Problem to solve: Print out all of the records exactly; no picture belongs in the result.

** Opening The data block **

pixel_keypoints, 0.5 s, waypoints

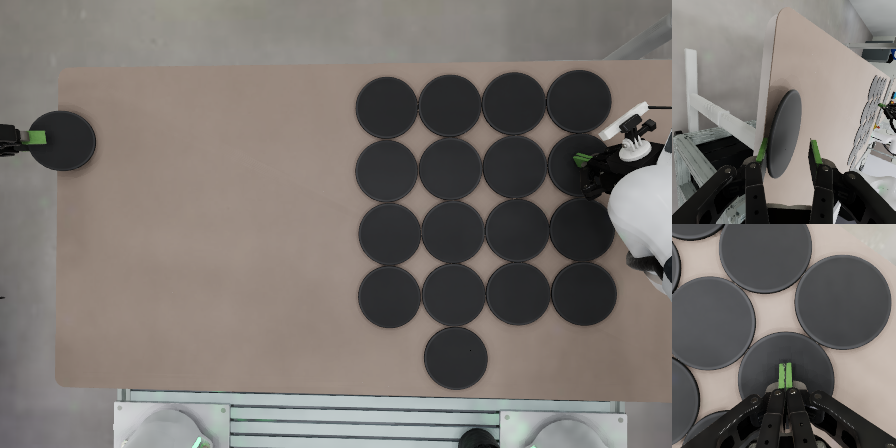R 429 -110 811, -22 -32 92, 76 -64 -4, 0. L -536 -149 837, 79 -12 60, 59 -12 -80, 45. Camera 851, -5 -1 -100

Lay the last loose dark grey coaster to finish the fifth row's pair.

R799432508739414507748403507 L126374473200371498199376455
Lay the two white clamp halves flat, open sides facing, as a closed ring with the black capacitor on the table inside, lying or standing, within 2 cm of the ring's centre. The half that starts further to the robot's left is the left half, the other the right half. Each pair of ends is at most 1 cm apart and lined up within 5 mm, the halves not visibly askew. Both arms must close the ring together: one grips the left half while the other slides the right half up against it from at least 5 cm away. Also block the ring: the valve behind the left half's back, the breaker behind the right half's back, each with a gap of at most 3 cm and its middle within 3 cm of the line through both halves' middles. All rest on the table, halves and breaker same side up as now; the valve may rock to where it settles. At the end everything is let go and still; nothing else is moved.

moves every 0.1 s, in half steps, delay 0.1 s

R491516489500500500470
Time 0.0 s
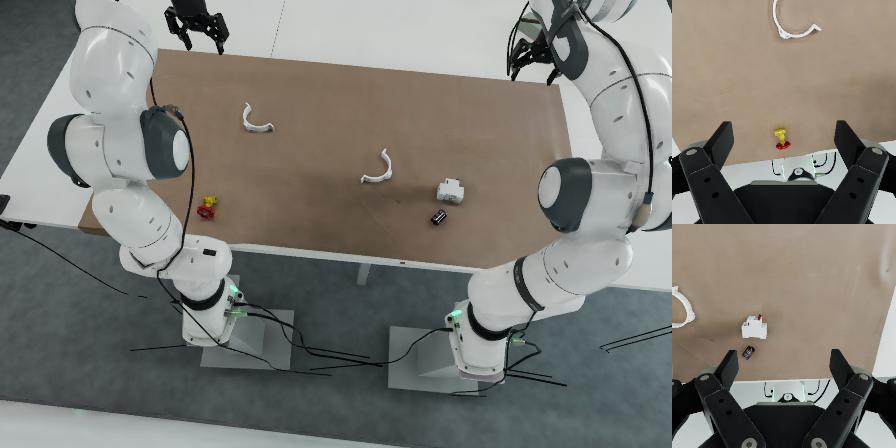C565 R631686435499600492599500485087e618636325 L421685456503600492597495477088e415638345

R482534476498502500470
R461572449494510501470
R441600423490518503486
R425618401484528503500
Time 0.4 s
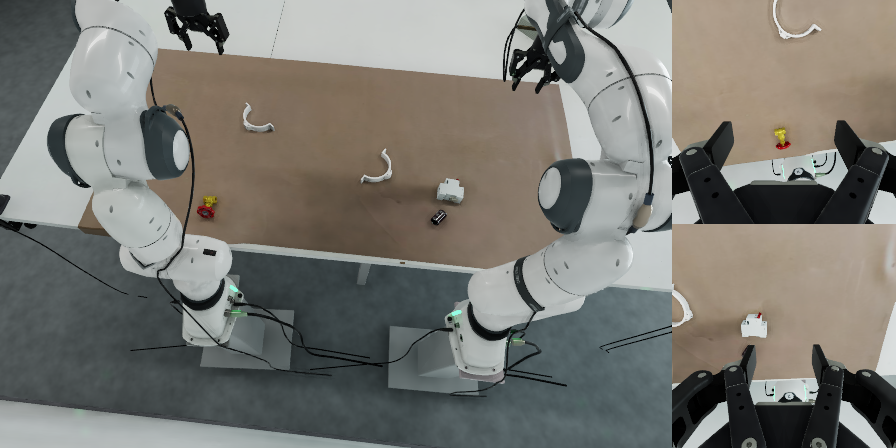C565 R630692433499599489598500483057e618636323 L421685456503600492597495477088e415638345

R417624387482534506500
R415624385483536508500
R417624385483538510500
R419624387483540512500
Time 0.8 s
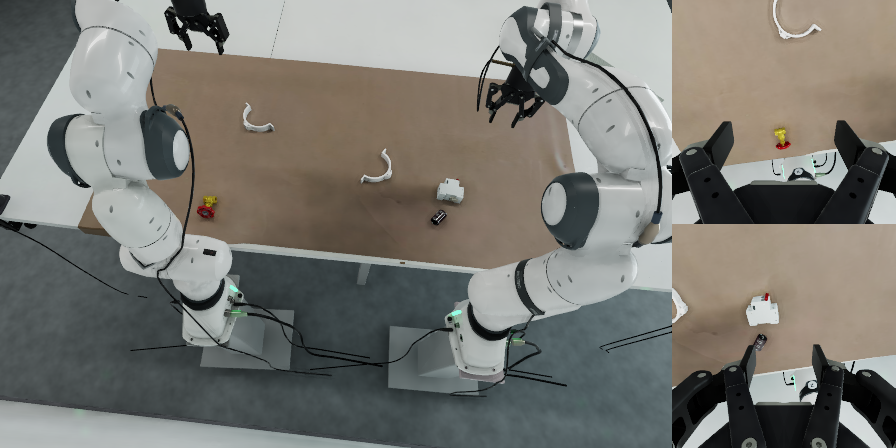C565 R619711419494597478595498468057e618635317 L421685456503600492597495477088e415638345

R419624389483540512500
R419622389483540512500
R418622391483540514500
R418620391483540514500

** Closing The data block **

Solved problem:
pixel_keypoints, 0.5 s, waypoints

R 429 -110 811, -22 -32 92, 76 -64 -4, 0. L -536 -149 837, 79 -12 60, 59 -12 -80, 45. Camera 851, -5 -1 -100

Lay the last loose dark grey coaster to finish the fifth row's pair.

R799432508739414507748403507 L126374473200371498199376455
Lay the two white clamp halves flat, open sides facing, as a closed ring with the black capacitor on the table inside, lying or standing, within 2 cm of the ring's centre. The half that starts further to the robot's left is the left half, the other the right half. Each pair of ends is at most 1 cm apart and lined up within 5 mm, the halves not visibly askew. Both arms must close the ring together: one grips the left half while the other slides the right half up against it from at least 5 cm away. Also block the ring: the valve behind the left half's back, the breaker behind the right half's back, each with a gap of at most 3 cm and its middle within 3 cm of the line through both halves' middles. All rest on the table, halves and breaker same side up as now; the valve may rock to where it settles. At the end everything is let go and still; nothing else is moved.

moves every 0.1 s, in half steps, delay 0.1 s

R491516489500500500470
Time 0.0 s
C565 R631686435499600492599500485087e618636325 L421685456503600492597495477088e415638345

R482534476498502500470
R461572449494510501470
R441600423490518503486
R425618401484528503500
Time 0.4 s
C565 R630692433499599489598500483057e618636323 L421685456503600492597495477088e415638345

R417624387482534506500
R415624385483536508500
R417624385483538510500
R419624387483540512500
Time 0.8 s
C565 R619711419494597478595498468057e618635317 L421685456503600492597495477088e415638345

R419624389483540512500
R419622389483540512500
R418622391483540514500
R418620391483540514500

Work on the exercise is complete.